When a class is selected, the user is presented with a workspace that lists all of the
known properties of that class. In the screen shot shown in Figure 5, the user is
creating an instance of the class "Athlete". The known properties of Athlete, such
as "weight", "eyeColor", and "height" are shown in the workspace, and the user
can enter the values. Though these first properties just take strings as values, RIC
also allows the user to link objects. The "plays" property shown below, for
example, requires an instance of the "Sport" class as its value. The user can either
create a new instance of a sport to act as the object in the triple, or an existing
instance can be linked in.
RIC also facilitates the extension of existing ontologies. Users may add a property
to any existing class, and the RDF for the new property is stored in the local
output file. Users have the capability to add new classes, as well. These may be
independent classes, or subclass any classes that have been imported from other
ontologies.
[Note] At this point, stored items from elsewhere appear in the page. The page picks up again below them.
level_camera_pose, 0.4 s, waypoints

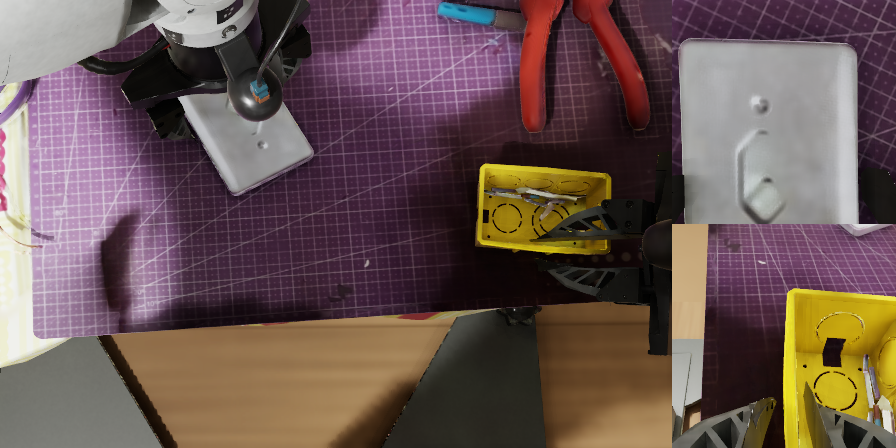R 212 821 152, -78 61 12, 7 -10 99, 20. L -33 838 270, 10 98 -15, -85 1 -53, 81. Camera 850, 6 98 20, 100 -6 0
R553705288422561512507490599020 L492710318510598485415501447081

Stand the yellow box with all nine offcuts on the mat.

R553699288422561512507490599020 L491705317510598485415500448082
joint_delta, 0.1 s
For users who are new to the semantic web with limited understanding
of the underlying languages, a lightweight tool like RIC can hide most of the ugly
details, and jumpstart the instance authoring process.
Most people are not ontological engineers, domain experts, or logicians, or even
programmers, so its unlikely that they will be able to read, sort through, and grasp
how to apply large ontologies, much less construct their own. Aside from the
difficulty of learning how to model content in a reasonably correct and formal
way, current Web focused knowledge engineering tends to involve either an
interruption of normal workflow and techniques (e.g., switching to an RDF editor
to create RDF content which is then linked to an HTML page (McGuiness, van
Harmelen , 2003), (Bechhofer, Ng), (Staab et al., 2002)) or a wholesale
abandonment of prior practice. While there are many tools for easing ontology
creation and knowledge acquisition, few focus on how normal Web authors work.
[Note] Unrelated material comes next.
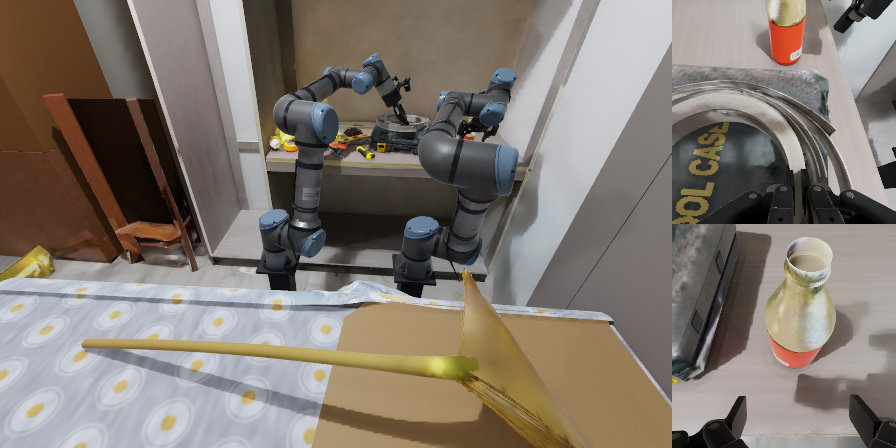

Most tools are geared only toward ontology development (Musen et al., 2002)
This forces the author into a two-step situation where either the author must first
create the content and then annotate, or create all of the content in a knowledge
creation context and then render it to HTML in some fashion.
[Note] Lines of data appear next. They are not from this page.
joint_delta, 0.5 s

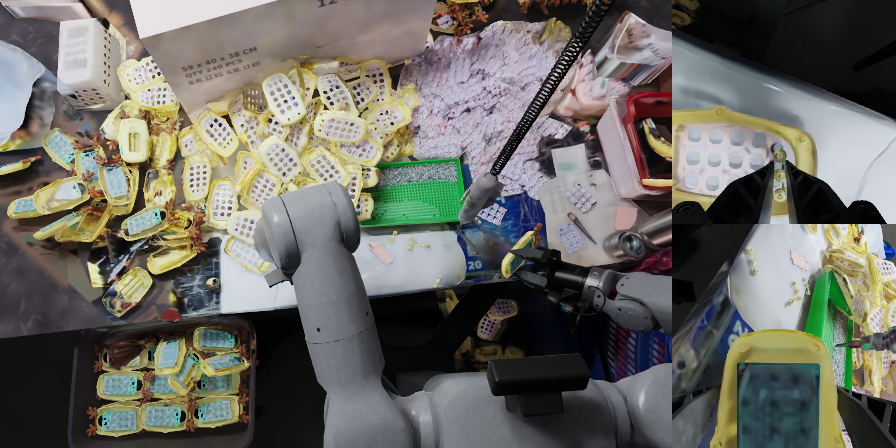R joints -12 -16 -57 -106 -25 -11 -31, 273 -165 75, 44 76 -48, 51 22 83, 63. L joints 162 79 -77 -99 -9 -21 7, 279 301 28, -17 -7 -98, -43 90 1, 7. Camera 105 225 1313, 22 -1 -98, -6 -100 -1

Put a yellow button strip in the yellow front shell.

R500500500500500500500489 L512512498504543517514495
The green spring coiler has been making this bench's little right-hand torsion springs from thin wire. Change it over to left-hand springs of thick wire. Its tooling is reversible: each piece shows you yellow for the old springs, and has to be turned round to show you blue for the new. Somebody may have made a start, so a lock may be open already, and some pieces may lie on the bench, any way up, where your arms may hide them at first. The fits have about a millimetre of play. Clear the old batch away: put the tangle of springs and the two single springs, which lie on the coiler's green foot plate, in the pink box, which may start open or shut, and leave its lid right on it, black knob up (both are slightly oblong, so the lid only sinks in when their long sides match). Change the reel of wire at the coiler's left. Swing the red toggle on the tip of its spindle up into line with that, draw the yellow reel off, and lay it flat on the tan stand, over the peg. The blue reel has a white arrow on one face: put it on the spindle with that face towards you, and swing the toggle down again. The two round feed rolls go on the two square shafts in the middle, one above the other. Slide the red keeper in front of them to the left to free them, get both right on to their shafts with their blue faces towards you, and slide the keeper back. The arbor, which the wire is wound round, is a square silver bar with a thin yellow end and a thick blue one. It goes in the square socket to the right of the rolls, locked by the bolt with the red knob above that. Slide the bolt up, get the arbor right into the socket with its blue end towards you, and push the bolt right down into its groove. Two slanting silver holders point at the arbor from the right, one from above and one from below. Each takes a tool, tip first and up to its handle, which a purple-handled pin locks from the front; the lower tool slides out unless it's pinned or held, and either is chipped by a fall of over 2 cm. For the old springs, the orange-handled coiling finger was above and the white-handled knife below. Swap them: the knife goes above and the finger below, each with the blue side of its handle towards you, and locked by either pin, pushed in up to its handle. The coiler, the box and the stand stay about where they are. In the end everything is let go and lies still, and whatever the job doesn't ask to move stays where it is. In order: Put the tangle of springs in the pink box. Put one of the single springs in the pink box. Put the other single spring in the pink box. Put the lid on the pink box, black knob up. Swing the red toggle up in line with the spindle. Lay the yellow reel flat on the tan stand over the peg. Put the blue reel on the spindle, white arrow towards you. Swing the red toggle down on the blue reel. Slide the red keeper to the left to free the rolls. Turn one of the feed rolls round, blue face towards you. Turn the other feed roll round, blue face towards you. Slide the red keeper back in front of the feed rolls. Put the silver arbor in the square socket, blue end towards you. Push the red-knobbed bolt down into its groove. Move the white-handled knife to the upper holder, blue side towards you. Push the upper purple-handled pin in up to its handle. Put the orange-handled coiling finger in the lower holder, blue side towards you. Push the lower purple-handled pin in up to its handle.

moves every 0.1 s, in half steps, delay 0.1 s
SMORE (Semantic Markup, Ontology and RDF Editor) is a tool whose design is
driven by the idea that much Semantic Web based knowledge acquisition will
look more like Web page authoring than traditional knowledge engineering. It
blurs the line between normal content creation and Semantic annotation, but
SMORE also supports ad hoc ontology use, modification, combination, and
extension.
SMORE lets users add triples to a document that describe a particular photo as a
whole. One of its interesting features also allows sub-image annotation. Using
standard drawing-like tools (squares, circles, polygons, etc.), the user delineates a
region of a photo. The user then can represent facts about that region. One crucial
fact about these regions is that the user can assert is what they depict. Subsequent
annotations can then be about the depicted object. For example, in the screen shot
below, the photo depicts Bonnie, an orangutan housed at the National Zoo. One of
Bonnie’s identifying features is a bulbous forehead, and in this markup, the
feature is mapped from the overall photo, semantically described, and noted in
connection with other info about Bonnie.
Figure 4: The SMORE interface, showing the sub-image markup feature
On a web site generated using Semantic Web technology, as with any good
dynamically generated website using traditional database methods, the average
user does not see anything different from hard-coded HTML site. This means that
users who are viewing the page do not need to even be aware of the underlying
technology, and the usability of the website is not affected.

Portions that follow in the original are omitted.